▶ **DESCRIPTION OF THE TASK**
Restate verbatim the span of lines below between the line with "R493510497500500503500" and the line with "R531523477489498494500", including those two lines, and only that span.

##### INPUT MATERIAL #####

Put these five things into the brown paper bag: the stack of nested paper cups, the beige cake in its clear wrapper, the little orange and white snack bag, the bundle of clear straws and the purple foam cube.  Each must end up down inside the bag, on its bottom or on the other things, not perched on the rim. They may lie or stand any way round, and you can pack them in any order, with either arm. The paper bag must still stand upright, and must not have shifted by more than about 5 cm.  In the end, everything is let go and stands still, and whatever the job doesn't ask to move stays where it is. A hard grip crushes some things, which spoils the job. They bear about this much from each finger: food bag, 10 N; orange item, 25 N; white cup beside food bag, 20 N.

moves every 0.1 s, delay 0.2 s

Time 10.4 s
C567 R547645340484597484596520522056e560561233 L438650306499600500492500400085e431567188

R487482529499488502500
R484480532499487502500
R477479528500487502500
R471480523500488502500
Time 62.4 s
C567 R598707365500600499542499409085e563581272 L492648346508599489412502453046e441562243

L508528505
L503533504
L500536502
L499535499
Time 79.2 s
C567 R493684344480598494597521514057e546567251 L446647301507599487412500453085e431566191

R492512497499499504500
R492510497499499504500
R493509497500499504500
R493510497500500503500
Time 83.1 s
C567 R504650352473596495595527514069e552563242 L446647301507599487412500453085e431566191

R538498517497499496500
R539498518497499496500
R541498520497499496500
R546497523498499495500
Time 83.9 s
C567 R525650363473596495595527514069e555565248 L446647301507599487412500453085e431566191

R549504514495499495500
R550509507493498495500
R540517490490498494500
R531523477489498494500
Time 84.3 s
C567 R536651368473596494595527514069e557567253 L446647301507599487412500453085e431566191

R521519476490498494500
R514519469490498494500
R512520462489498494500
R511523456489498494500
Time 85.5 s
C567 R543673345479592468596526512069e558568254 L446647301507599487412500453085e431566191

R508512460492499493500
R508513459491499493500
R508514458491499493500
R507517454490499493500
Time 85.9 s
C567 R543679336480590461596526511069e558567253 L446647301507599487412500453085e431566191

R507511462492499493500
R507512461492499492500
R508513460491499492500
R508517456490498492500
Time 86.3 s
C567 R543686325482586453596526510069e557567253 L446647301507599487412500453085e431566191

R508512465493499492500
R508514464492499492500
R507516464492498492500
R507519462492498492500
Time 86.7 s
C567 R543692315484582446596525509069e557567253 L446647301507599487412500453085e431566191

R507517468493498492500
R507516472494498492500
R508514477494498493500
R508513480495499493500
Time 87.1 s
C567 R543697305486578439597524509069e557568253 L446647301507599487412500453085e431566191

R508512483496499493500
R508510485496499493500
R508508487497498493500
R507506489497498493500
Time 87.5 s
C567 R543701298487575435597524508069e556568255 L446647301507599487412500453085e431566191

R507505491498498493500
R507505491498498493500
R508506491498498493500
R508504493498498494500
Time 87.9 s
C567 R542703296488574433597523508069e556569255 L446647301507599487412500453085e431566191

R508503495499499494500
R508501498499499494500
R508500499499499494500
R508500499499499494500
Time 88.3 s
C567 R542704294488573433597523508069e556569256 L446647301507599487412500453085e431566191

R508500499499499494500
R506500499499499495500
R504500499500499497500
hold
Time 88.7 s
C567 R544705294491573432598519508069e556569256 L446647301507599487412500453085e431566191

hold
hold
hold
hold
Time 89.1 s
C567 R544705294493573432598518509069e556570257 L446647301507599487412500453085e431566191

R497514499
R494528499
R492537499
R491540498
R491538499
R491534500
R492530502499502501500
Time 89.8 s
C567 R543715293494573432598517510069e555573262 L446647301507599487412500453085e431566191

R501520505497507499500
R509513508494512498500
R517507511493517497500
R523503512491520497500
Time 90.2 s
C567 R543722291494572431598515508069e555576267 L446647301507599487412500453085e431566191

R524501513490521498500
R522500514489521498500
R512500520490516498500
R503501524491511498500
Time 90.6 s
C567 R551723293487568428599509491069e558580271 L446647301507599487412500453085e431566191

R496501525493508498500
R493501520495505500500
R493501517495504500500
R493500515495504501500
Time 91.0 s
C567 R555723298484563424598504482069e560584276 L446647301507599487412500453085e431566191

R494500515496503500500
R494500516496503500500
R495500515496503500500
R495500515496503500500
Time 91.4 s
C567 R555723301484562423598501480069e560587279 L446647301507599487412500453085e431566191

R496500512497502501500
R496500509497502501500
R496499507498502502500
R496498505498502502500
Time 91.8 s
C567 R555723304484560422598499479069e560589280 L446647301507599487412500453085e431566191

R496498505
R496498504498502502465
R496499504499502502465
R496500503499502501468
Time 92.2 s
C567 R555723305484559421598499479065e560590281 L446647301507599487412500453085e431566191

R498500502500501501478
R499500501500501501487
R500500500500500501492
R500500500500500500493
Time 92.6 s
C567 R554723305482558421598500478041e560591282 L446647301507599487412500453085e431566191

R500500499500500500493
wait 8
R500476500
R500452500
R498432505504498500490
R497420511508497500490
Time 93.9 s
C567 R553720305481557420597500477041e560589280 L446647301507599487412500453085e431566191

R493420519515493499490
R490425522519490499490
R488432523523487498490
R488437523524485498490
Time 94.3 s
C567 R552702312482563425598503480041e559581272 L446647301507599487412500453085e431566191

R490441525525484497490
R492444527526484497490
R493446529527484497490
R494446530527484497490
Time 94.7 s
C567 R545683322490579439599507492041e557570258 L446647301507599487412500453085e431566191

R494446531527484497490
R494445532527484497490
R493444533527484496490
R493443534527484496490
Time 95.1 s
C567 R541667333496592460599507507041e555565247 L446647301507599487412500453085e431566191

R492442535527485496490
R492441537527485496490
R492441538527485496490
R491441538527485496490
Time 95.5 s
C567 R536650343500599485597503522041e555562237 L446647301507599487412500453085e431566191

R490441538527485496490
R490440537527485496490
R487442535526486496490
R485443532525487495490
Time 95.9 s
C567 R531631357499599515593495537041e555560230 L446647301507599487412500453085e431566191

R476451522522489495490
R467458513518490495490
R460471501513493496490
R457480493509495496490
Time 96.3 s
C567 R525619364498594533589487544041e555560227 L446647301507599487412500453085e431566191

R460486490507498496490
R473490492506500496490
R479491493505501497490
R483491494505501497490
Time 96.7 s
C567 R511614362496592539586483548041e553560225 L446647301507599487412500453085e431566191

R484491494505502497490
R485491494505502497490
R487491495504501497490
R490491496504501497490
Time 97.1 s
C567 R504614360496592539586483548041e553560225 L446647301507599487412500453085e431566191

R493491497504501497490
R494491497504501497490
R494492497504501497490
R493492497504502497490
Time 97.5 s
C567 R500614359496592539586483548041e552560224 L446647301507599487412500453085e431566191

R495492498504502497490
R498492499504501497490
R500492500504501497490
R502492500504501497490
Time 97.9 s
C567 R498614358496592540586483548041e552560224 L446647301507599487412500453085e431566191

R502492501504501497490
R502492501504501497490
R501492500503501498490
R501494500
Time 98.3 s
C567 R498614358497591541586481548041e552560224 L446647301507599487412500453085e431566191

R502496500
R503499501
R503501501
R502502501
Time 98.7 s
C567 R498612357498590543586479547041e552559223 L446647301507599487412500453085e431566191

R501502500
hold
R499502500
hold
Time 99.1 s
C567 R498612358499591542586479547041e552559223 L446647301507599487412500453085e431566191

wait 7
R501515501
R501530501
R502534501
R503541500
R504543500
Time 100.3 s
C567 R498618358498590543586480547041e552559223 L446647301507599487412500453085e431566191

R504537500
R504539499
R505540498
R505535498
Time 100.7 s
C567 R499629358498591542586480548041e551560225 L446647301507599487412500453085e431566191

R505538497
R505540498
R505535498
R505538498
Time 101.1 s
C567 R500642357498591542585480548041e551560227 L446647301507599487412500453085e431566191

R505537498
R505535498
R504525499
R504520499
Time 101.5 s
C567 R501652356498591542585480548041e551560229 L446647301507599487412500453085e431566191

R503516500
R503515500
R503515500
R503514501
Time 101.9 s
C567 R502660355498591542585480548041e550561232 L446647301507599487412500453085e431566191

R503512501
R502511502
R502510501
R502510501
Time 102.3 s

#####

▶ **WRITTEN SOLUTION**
R493510497500500503500
Time 83.1 s
C567 R504650352473596495595527514069e552563242 L446647301507599487412500453085e431566191

R538498517497499496500
R539498518497499496500
R541498520497499496500
R546497523498499495500
Time 83.9 s
C567 R525650363473596495595527514069e555565248 L446647301507599487412500453085e431566191

R549504514495499495500
R550509507493498495500
R540517490490498494500
R531523477489498494500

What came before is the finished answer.